Overcoming key bottlenecks—scale integration, dimensional transformation, and optical training—LightGen shows more than 100-fold (two orders of magnitude) gains in both speed and energy efficiency versus state-of-the-art electronic chips like NVIDIA’s A100 GPU. It will potentially run much higher with optimizations for light-speed network reconfiguration and Bayesian algorithms, enabling end-to-end optical loops without electronic intermediaries or heavy reliance on labeled data. It performs complex tasks like high-resolution (512×512) image synthesis, video manipulation, style transfer, denoising, 3D scene generation, and semantic editing effortlessly.
LightGen validates earlier predictions: photonics excels in generative workloads demanding massive parallelism, and its pure optical pathway eliminates conversion losses, addressing AI’s exploding energy demands – just when the US faces electricity restrictions.

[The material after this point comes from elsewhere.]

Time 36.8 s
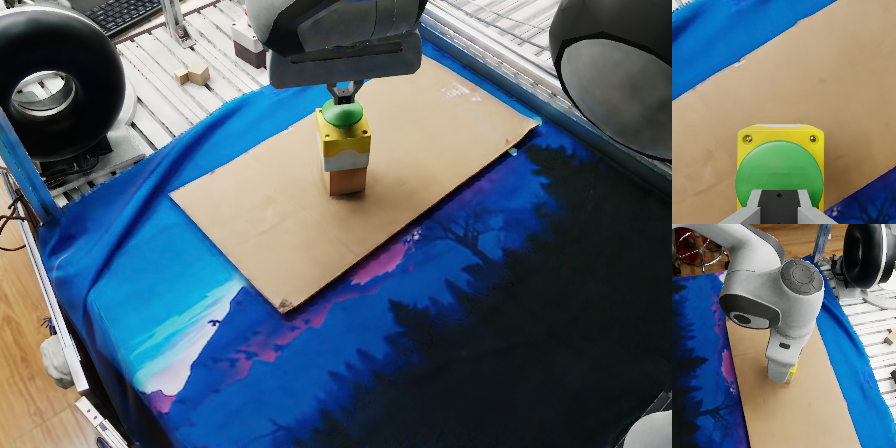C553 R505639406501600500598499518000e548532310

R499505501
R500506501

A Post-Silicon Geopolitical Realignment
LightGen signifies China’s leap from supply chain builder to innovation leader in post-silicon computing. It accelerates sustainable AI, reduces reliance on power-hungry GPUs, and enables edge-deployable generative models for real-world applications.
Geopolitically, it amplifies the decoupling trend: photonics sidesteps lithography chokepoints, leverages China’s material dominance (e.g., lithium niobate4), and offers a path to AI sovereignty. While still lab-stage—facing challenges in input/output interfaces, system integration, and commercialization—the trajectory is clear. Combined with prior fabs and ecosystems, LightGen positions China at the forefront of the photonic era, potentially rebalancing global tech power for decades.
Photonics is a really, really big deal.
The Chinese Academy of Sciences, CAS, is the world’s leading research institute.
Unveiled by Yitong Chen and colleagues from SJTU (with Tsinghua collaboration) in Science (DOI: 10.1126/science.adv7434).
Lithium niobate excels where photonics demands fast, efficient manipulation of light using electric fields, nonlinear processes, or acoustic waves. This makes it indispensable for converting electrical signals to optical ones, generating new frequencies, and processing light at high speeds with low power.